Rapidly progressive ascending weakness → suspect GBS (onset typically 5–10 days after acute illness)[1][7]
Bilateral facial paralysis — seen in 50% of ZIKV-associated GBS cases[7]
Respiratory insufficiency in the setting of progressive weakness[8]
Pregnancy with confirmed or suspected ZIKV exposure — regardless of symptoms[4][9]
Severe thrombocytopenia, hemorrhagic manifestations (consider dengue co-infection)[2]
Encephalopathy, meningoencephalitis, acute myelitis, uveitis — rare but reported[2]

3. Medications

No specific antiviral therapy exists[1-2]
Supportive care: acetaminophen for fever and pain[2]
Avoid aspirin and NSAIDs until dengue is ruled out (hemorrhage risk)[2][10]
GBS treatment: IVIG or therapeutic plasma exchange, same as classic GBS[1][11]
No approved vaccine currently available; multiple candidates in clinical trials[1]

4. Diet

Adequate oral hydration is the primary dietary recommendation during acute illness[2]
No specific dietary triggers or restrictions
Encourage rest and fluid intake, particularly in febrile patients or those with vomiting

5. Review of Systems

Neurologic: weakness, paresthesias, difficulty walking, facial droop, diplopia, dysphagia (GBS screening)[1][7]
Musculoskeletal: arthralgia, myalgia — distinguish from chikungunya (which causes more severe/prolonged joint symptoms)[2]
Ophthalmologic: conjunctivitis (non-purulent), visual changes (uveitis)[2]
Dermatologic: rash character — diffuse maculopapular, often pruritic[5-6]
OB/GYN: pregnancy status, last menstrual period, plans for conception[4]
Hematologic: easy bruising, bleeding (to evaluate for dengue)[2]

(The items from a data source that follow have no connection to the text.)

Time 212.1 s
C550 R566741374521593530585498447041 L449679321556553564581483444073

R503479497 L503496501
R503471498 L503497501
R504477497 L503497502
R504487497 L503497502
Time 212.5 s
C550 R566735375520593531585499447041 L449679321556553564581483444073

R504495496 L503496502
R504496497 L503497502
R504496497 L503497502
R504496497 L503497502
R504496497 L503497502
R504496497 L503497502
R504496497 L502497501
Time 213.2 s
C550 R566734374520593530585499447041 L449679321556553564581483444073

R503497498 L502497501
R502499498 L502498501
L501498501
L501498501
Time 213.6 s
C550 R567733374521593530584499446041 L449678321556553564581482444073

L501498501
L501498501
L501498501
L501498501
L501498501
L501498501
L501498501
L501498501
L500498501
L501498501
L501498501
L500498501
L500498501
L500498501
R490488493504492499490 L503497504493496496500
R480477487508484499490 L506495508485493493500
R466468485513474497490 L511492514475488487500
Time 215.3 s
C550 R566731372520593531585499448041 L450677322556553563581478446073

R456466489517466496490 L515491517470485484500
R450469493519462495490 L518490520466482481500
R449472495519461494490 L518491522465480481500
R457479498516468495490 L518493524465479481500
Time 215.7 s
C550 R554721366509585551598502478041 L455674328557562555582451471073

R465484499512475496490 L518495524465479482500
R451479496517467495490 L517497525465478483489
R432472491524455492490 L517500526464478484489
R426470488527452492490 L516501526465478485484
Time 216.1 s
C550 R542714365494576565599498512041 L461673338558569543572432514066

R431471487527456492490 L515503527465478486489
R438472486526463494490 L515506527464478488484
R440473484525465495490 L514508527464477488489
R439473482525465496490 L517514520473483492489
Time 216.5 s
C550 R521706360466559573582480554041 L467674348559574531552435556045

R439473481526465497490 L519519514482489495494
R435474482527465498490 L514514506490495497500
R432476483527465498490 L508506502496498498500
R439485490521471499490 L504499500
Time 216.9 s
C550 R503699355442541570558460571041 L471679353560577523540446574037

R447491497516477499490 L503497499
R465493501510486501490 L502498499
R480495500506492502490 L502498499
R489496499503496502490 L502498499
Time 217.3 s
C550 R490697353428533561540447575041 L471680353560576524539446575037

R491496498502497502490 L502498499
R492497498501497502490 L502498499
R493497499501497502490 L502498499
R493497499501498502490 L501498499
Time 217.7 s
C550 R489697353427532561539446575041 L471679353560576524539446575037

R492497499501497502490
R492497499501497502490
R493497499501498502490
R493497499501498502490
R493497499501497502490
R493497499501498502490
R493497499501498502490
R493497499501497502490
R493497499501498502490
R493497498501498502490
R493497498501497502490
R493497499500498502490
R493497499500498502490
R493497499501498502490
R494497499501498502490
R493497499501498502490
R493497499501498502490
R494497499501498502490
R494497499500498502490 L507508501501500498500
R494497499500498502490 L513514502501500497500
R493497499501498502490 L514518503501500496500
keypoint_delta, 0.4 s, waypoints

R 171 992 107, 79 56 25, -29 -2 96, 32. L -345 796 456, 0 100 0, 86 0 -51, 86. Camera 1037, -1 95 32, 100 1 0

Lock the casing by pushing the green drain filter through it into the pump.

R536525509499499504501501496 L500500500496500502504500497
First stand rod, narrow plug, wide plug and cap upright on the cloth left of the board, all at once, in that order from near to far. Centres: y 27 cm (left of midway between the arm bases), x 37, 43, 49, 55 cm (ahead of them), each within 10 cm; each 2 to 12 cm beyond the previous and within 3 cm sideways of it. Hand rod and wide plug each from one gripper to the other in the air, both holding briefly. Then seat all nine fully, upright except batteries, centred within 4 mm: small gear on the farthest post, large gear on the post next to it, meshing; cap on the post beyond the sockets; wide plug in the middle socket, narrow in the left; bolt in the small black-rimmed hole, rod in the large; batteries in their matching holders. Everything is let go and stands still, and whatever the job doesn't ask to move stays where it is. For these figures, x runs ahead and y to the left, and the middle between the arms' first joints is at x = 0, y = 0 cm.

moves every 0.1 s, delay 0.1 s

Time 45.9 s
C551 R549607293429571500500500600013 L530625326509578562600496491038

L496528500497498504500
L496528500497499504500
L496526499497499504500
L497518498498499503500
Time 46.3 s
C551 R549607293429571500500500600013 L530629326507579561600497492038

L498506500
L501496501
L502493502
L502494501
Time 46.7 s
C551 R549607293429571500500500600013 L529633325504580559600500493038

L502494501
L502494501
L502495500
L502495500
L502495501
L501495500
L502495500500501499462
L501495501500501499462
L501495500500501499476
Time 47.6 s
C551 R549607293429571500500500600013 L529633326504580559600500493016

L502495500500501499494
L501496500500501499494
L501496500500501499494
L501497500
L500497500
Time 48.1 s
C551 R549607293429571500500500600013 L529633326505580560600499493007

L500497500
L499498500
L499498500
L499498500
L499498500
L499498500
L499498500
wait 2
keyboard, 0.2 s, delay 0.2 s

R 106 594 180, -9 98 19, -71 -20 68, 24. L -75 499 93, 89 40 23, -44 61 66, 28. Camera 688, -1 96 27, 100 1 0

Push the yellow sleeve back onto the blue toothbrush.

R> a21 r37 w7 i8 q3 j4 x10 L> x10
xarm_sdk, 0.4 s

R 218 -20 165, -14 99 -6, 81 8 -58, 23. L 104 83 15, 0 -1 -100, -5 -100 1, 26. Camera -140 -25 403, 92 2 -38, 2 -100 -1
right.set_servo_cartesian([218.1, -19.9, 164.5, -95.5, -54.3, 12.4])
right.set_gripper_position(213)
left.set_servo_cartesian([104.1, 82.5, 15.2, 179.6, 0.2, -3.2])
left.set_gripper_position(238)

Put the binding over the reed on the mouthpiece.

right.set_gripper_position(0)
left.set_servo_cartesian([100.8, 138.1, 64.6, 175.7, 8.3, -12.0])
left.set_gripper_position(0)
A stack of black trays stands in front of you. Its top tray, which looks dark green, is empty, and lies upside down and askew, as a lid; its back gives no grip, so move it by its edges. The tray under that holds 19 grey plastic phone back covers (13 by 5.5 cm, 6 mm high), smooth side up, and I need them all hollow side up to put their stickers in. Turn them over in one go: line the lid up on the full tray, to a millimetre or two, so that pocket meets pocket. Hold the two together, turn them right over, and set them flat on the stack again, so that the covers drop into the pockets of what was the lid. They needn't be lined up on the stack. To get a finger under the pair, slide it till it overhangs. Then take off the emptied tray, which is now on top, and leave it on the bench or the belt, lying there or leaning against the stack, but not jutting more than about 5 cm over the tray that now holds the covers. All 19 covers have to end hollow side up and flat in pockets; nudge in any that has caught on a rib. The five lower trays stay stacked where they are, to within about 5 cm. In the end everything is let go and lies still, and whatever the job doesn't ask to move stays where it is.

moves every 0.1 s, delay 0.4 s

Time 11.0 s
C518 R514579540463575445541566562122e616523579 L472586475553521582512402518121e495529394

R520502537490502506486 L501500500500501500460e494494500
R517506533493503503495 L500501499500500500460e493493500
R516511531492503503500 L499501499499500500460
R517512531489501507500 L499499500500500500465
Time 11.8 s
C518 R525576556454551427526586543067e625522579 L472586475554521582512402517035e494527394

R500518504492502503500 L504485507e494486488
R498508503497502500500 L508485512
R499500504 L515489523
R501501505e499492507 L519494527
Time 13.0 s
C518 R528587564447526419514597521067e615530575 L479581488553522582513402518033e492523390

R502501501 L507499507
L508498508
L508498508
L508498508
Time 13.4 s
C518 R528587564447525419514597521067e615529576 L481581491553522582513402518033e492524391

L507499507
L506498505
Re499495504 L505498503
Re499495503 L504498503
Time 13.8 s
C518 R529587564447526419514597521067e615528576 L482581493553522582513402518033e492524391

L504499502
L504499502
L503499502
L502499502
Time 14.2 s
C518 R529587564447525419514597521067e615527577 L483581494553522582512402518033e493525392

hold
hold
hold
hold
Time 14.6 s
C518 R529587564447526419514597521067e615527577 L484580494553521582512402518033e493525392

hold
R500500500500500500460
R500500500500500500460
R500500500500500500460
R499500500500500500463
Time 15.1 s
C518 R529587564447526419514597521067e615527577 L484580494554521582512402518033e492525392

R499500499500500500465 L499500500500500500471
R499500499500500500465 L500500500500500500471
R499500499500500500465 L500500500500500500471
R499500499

6. Collateral History and Family History

Travel companions with similar symptoms (cluster identification)
Sexual partners' travel history and symptom status[2][4]
Household members — mosquito exposure risk assessment
Family history is not a significant contributor to ZIKV susceptibility
Social context: occupation involving outdoor exposure in endemic areas, housing conditions (screens, air conditioning)[10]
Report suspected cases to state/local health departments — nationally notifiable condition[2]

7. Risk Factors

Travel to or residence in endemic areas (Latin America, Caribbean, Southeast Asia, Pacific Islands)[2][4]
Unprotected sexual contact with an infected or exposed partner[4]
Living in areas with Aedes aegypti or Aedes albopictus mosquito populations[6]
Lack of mosquito bite prevention (no repellent, no screens, standing water near residence)[10]
Pregnancy — not a risk factor for infection but dramatically increases clinical significance[3-4]
Blood transfusion (rare but documented route)[6]
Laboratory exposure[4]

8. Differential Diagnosis

Per CDC guidance, the differential includes

Dengue fever — most important to distinguish; similar geography and presentation but with higher risk of hemorrhage and shock; typically higher fever, more severe myalgia, thrombocytopenia, and leukopenia
Chikungunya — more prominent and debilitating polyarthralgia, often symmetric
Malaria — cyclical fevers, rigors, hepatosplenomegaly; thick/thin smear
Measles — cephalocaudal rash progression, Koplik spots, cough/coryza/conjunctivitis triad
Rubella — similar rash and lymphadenopathy; critical to distinguish in pregnancy
Leptospirosis — conjunctival suffusion, jaundice, renal failure
Parvovirus B19 — "slapped cheek" rash, arthralgias
Rickettsiosis — eschar, petechial rash
Oropouche virus — emerging arbovirus with overlapping geography
Enterovirus, adenovirus, group A streptococcal infection[2]

9. Past Medical History

Prior flavivirus infections (dengue, yellow fever, West Nile) — affects serologic interpretation and may influence immune response[1-2]
Yellow fever vaccination history[2]
Prior GBS episodes (increased vigilance for recurrence)
Pregnancy history, prior adverse pregnancy outcomes
Immunocompromised states — limited data on impact but relevant for clinical monitoring
Autoimmune conditions (relevant if GBS develops)

10. Physical Exam

Vital signs: low-grade fever (often <38.5°C); typically hemodynamically stable[1]
Skin: diffuse maculopapular rash, often pruritic; may be confluent[5-6]
Eyes: bilateral non-purulent conjunctivitis; fundoscopic exam if visual complaints (uveitis)[2]
Lymph nodes: lymphadenopathy may be present[2]
Joints: tenderness without significant swelling (distinguish from chikungunya)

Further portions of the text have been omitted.